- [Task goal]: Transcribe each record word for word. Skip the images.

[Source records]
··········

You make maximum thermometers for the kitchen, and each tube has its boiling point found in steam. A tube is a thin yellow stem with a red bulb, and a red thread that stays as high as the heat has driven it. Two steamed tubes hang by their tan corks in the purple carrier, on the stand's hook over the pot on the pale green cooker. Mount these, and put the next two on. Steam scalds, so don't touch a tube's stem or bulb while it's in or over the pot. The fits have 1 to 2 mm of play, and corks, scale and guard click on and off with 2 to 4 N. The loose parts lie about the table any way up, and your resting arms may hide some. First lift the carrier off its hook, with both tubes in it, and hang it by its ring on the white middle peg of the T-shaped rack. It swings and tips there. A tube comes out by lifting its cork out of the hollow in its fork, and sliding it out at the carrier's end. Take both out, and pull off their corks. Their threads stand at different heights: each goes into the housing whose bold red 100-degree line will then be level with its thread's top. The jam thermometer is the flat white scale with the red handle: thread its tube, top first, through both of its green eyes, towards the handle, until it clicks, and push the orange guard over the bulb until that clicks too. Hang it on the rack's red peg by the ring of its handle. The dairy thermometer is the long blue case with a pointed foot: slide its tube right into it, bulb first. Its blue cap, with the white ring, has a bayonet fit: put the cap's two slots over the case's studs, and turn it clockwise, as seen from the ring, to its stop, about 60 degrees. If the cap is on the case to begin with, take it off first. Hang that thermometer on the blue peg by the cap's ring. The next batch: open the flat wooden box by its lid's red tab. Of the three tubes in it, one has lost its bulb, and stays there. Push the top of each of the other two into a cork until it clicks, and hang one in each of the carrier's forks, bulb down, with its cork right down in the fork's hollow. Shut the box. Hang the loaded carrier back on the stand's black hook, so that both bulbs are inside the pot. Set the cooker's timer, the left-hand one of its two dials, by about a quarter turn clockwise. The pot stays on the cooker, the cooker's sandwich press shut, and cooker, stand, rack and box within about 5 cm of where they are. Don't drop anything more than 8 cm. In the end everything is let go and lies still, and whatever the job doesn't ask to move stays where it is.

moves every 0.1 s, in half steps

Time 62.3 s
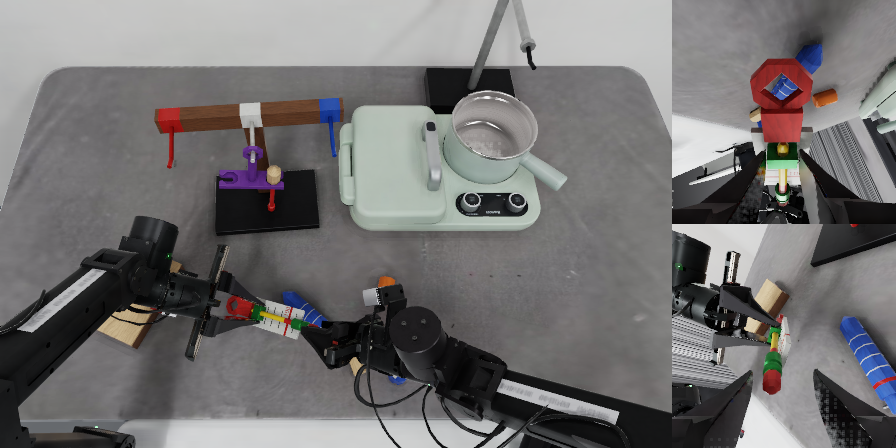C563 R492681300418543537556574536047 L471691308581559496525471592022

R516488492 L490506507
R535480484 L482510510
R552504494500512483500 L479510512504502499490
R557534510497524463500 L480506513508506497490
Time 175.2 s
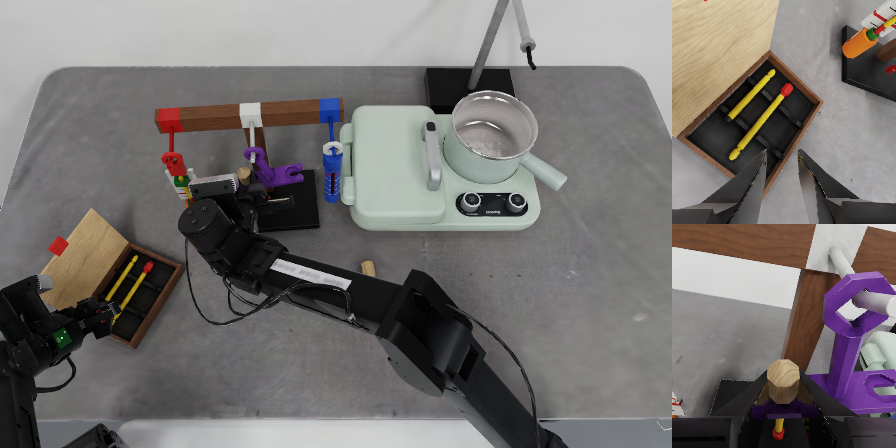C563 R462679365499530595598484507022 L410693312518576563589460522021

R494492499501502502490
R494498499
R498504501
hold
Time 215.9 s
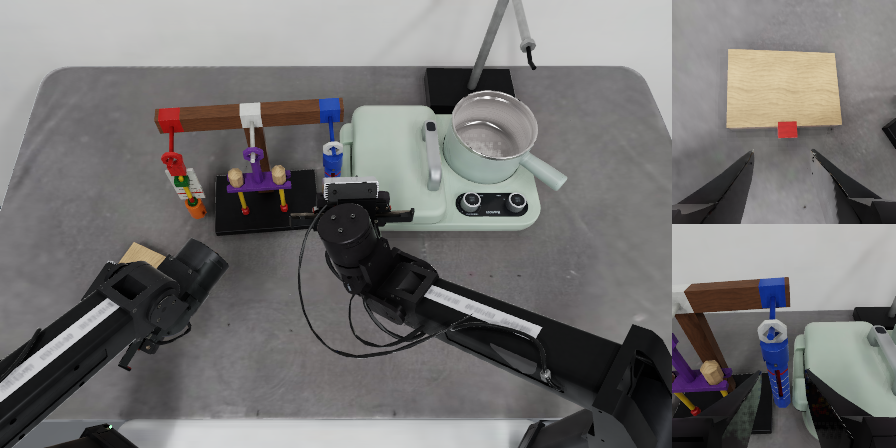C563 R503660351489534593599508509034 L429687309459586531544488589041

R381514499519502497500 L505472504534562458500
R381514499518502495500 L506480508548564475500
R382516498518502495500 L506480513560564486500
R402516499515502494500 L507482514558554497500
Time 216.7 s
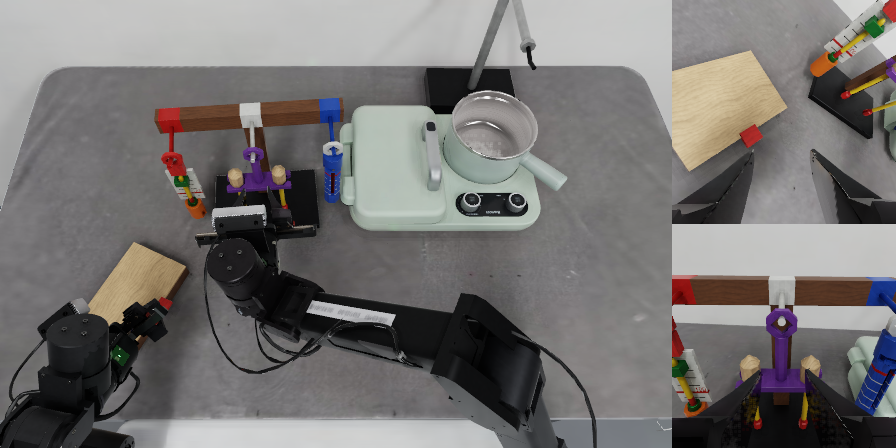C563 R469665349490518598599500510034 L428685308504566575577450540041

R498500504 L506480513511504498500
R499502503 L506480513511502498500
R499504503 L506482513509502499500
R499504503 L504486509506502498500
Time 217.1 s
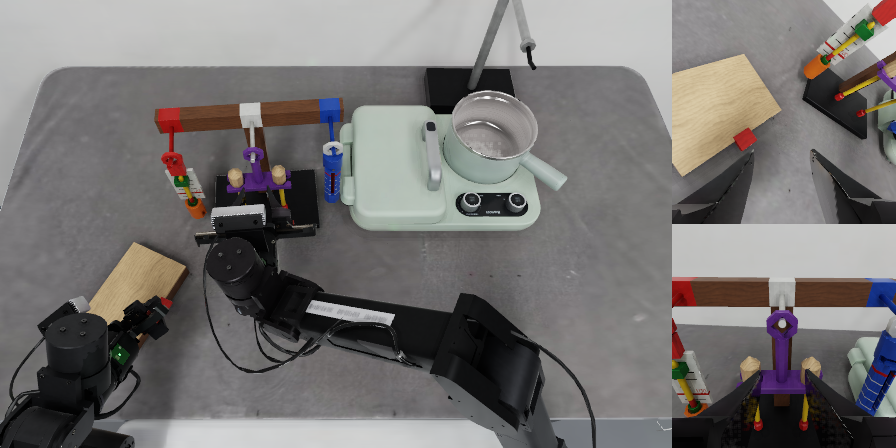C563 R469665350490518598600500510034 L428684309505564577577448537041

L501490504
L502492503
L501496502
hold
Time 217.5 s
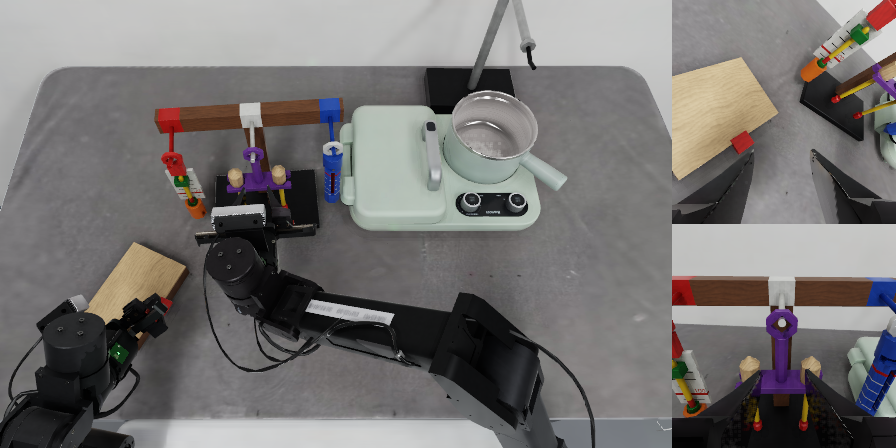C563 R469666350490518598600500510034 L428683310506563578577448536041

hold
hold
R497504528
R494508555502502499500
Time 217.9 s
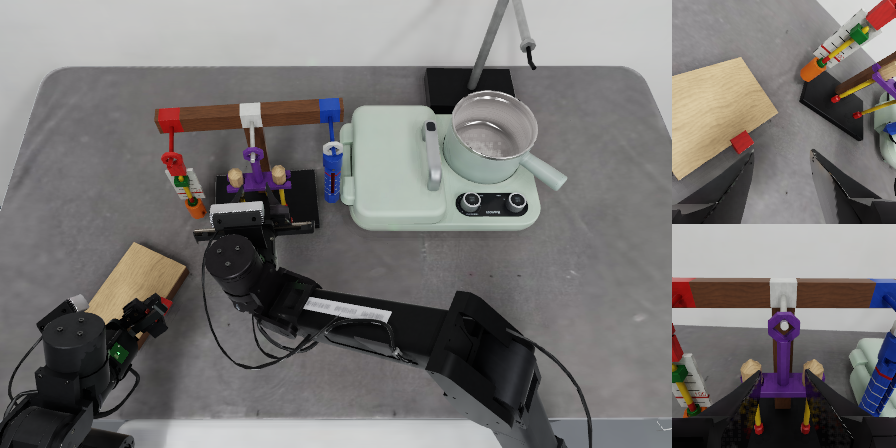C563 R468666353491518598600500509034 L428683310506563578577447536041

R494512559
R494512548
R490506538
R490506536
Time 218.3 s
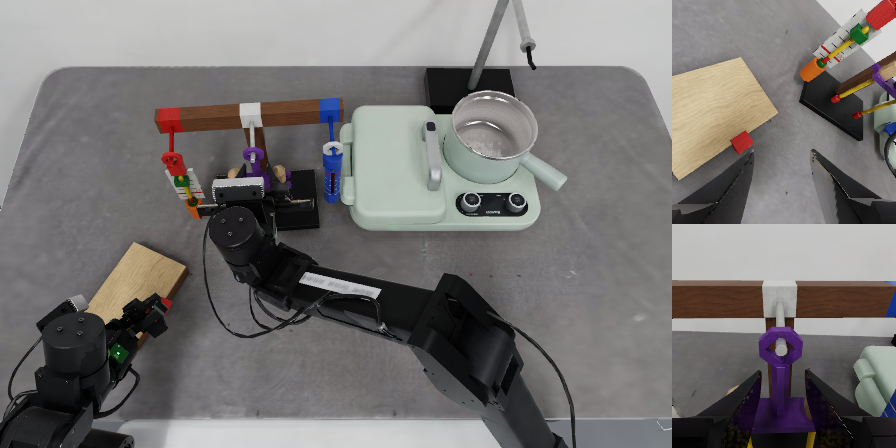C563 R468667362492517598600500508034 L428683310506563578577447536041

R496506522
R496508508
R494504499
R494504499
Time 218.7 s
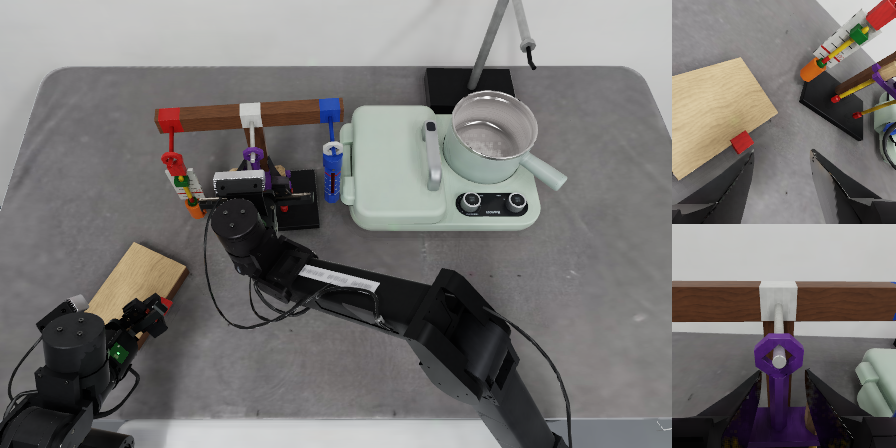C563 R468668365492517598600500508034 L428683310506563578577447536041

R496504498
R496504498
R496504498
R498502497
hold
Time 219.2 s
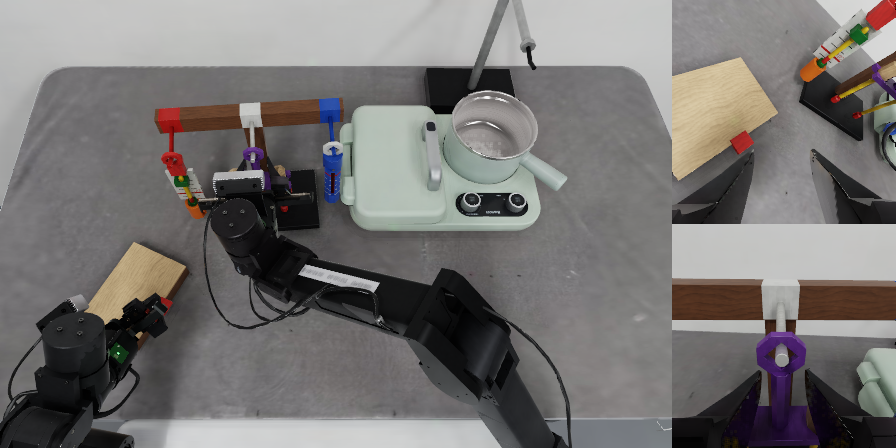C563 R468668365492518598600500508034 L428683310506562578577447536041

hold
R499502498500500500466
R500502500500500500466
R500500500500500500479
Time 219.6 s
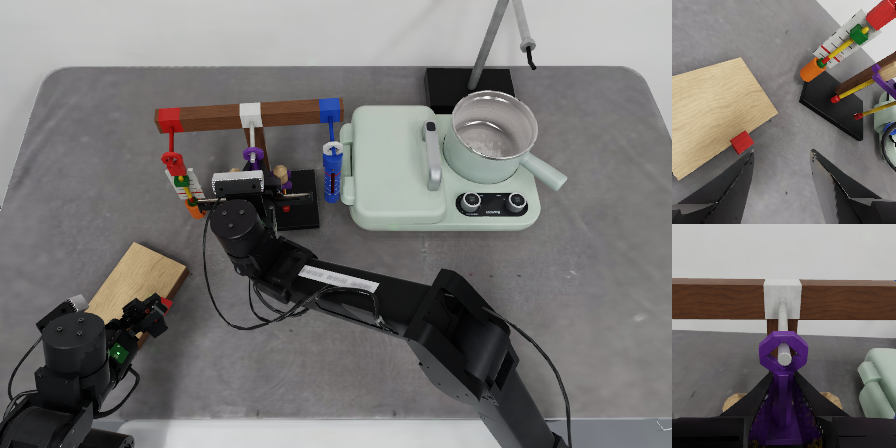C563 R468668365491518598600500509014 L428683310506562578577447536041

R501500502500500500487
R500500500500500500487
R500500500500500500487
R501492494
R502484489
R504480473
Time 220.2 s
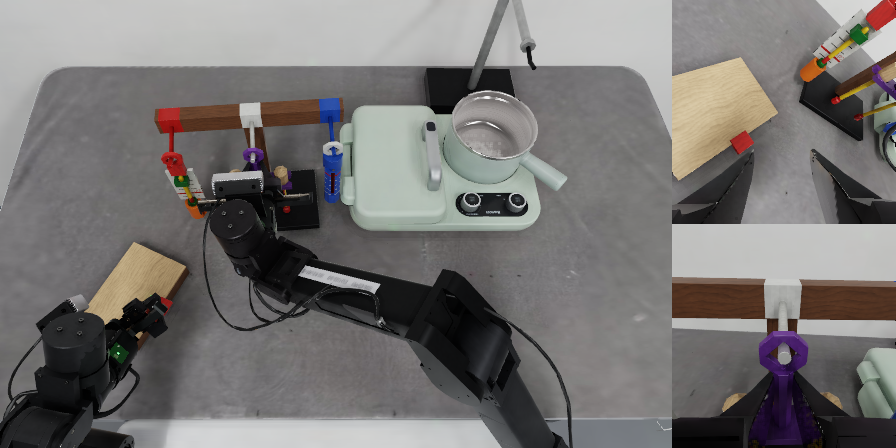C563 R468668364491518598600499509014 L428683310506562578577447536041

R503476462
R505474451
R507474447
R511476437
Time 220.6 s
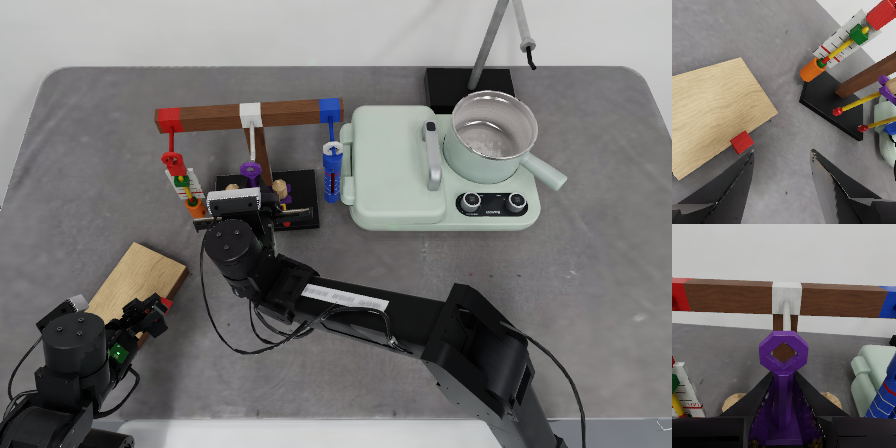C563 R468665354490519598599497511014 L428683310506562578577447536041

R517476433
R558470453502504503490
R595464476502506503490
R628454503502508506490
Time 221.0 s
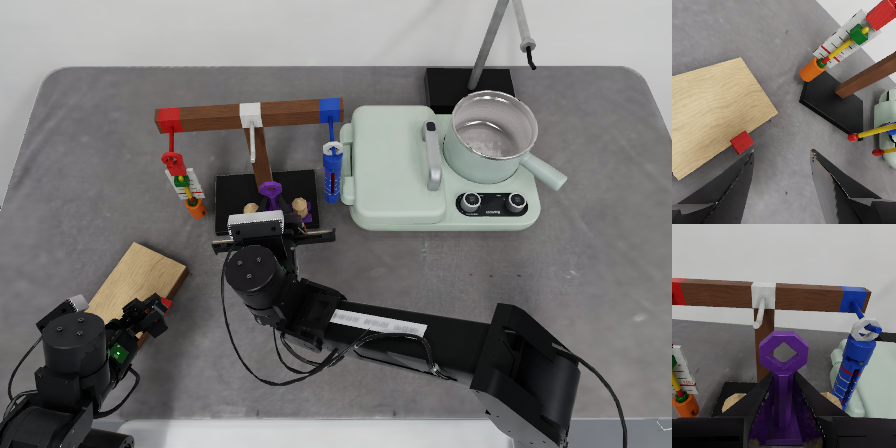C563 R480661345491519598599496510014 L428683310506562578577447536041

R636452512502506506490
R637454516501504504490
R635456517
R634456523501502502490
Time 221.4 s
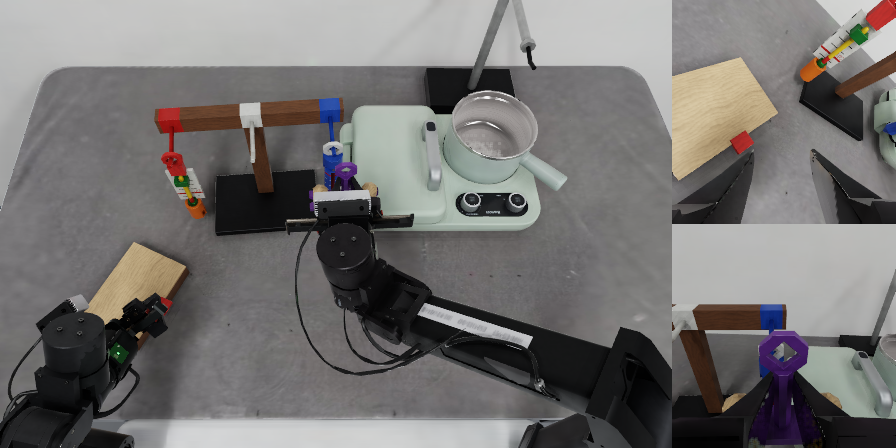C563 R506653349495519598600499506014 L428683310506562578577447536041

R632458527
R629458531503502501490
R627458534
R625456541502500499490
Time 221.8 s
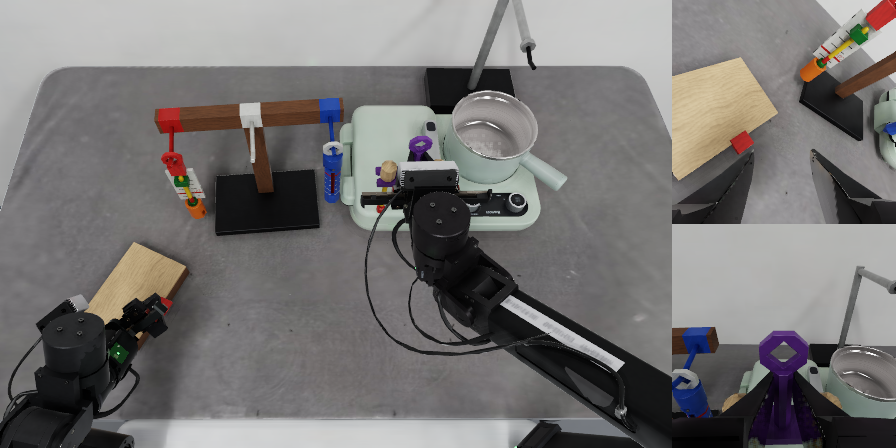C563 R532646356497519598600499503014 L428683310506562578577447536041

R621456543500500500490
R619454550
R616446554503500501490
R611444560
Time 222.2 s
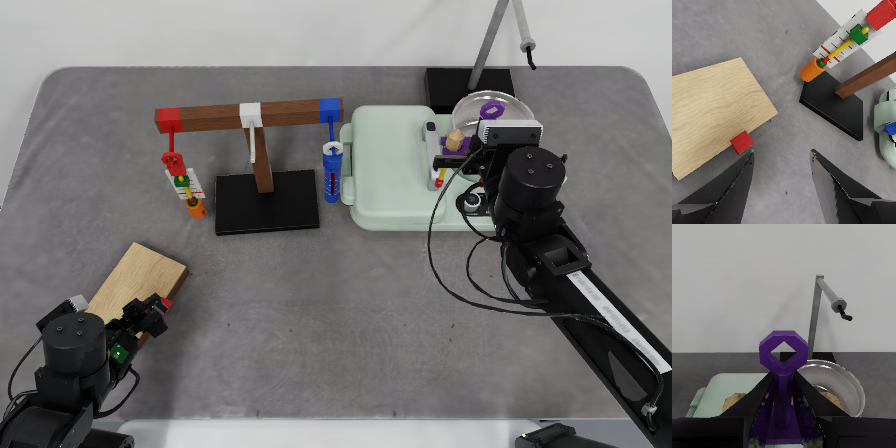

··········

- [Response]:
You make maximum thermometers for the kitchen, and each tube has its boiling point found in steam. A tube is a thin yellow stem with a red bulb, and a red thread that stays as high as the heat has driven it. Two steamed tubes hang by their tan corks in the purple carrier, on the stand's hook over the pot on the pale green cooker. Mount these, and put the next two on. Steam scalds, so don't touch a tube's stem or bulb while it's in or over the pot. The fits have 1 to 2 mm of play, and corks, scale and guard click on and off with 2 to 4 N. The loose parts lie about the table any way up, and your resting arms may hide some. First lift the carrier off its hook, with both tubes in it, and hang it by its ring on the white middle peg of the T-shaped rack. It swings and tips there. A tube comes out by lifting its cork out of the hollow in its fork, and sliding it out at the carrier's end. Take both out, and pull off their corks. Their threads stand at different heights: each goes into the housing whose bold red 100-degree line will then be level with its thread's top. The jam thermometer is the flat white scale with the red handle: thread its tube, top first, through both of its green eyes, towards the handle, until it clicks, and push the orange guard over the bulb until that clicks too. Hang it on the rack's red peg by the ring of its handle. The dairy thermometer is the long blue case with a pointed foot: slide its tube right into it, bulb first. Its blue cap, with the white ring, has a bayonet fit: put the cap's two slots over the case's studs, and turn it clockwise, as seen from the ring, to its stop, about 60 degrees. If the cap is on the case to begin with, take it off first. Hang that thermometer on the blue peg by the cap's ring. The next batch: open the flat wooden box by its lid's red tab. Of the three tubes in it, one has lost its bulb, and stays there. Push the top of each of the other two into a cork until it clicks, and hang one in each of the carrier's forks, bulb down, with its cork right down in the fork's hollow. Shut the box. Hang the loaded carrier back on the stand's black hook, so that both bulbs are inside the pot. Set the cooker's timer, the left-hand one of its two dials, by about a quarter turn clockwise. The pot stays on the cooker, the cooker's sandwich press shut, and cooker, stand, rack and box within about 5 cm of where they are. Don't drop anything more than 8 cm. In the end everything is let go and lies still, and whatever the job doesn't ask to move stays where it is.

moves every 0.1 s, in half steps

Time 62.3 s
C563 R492681300418543537556574536047 L471691308581559496525471592022

R516488492 L490506507
R535480484 L482510510
R552504494500512483500 L479510512504502499490
R557534510497524463500 L480506513508506497490
Time 175.2 s
C563 R462679365499530595598484507022 L410693312518576563589460522021

R494492499501502502490
R494498499
R498504501
hold
Time 215.9 s
C563 R503660351489534593599508509034 L429687309459586531544488589041

R381514499519502497500 L505472504534562458500
R381514499518502495500 L506480508548564475500
R382516498518502495500 L506480513560564486500
R402516499515502494500 L507482514558554497500
Time 216.7 s
C563 R469665349490518598599500510034 L428685308504566575577450540041

R498500504 L506480513511504498500
R499502503 L506480513511502498500
R499504503 L506482513509502499500
R499504503 L504486509506502498500
Time 217.1 s
C563 R469665350490518598600500510034 L428684309505564577577448537041

L501490504
L502492503
L501496502
hold
Time 217.5 s
C563 R469666350490518598600500510034 L428683310506563578577448536041

hold
hold
R497504528
R494508555502502499500
Time 217.9 s
C563 R468666353491518598600500509034 L428683310506563578577447536041

R494512559
R494512548
R490506538
R490506536
Time 218.3 s
C563 R468667362492517598600500508034 L428683310506563578577447536041

R496506522
R496508508
R494504499
R494504499
Time 218.7 s
C563 R468668365492517598600500508034 L428683310506563578577447536041

R496504498
R496504498
R496504498
R498502497
hold
Time 219.2 s
C563 R468668365492518598600500508034 L428683310506562578577447536041

hold
R499502498500500500466
R500502500500500500466
R500500500500500500479
Time 219.6 s
C563 R468668365491518598600500509014 L428683310506562578577447536041

R501500502500500500487
R500500500500500500487
R500500500500500500487
R501492494
R502484489
R504480473
Time 220.2 s
C563 R468668364491518598600499509014 L428683310506562578577447536041

R503476462
R505474451
R507474447
R511476437
Time 220.6 s
C563 R468665354490519598599497511014 L428683310506562578577447536041

R517476433
R558470453502504503490
R595464476502506503490
R628454503502508506490
Time 221.0 s
C563 R480661345491519598599496510014 L428683310506562578577447536041

R636452512502506506490
R637454516501504504490
R635456517
R634456523501502502490
Time 221.4 s
C563 R506653349495519598600499506014 L428683310506562578577447536041

R632458527
R629458531503502501490
R627458534
R625456541502500499490
Time 221.8 s
C563 R532646356497519598600499503014 L428683310506562578577447536041

R621456543500500500490
R619454550
R616446554503500501490
R611444560
Time 222.2 s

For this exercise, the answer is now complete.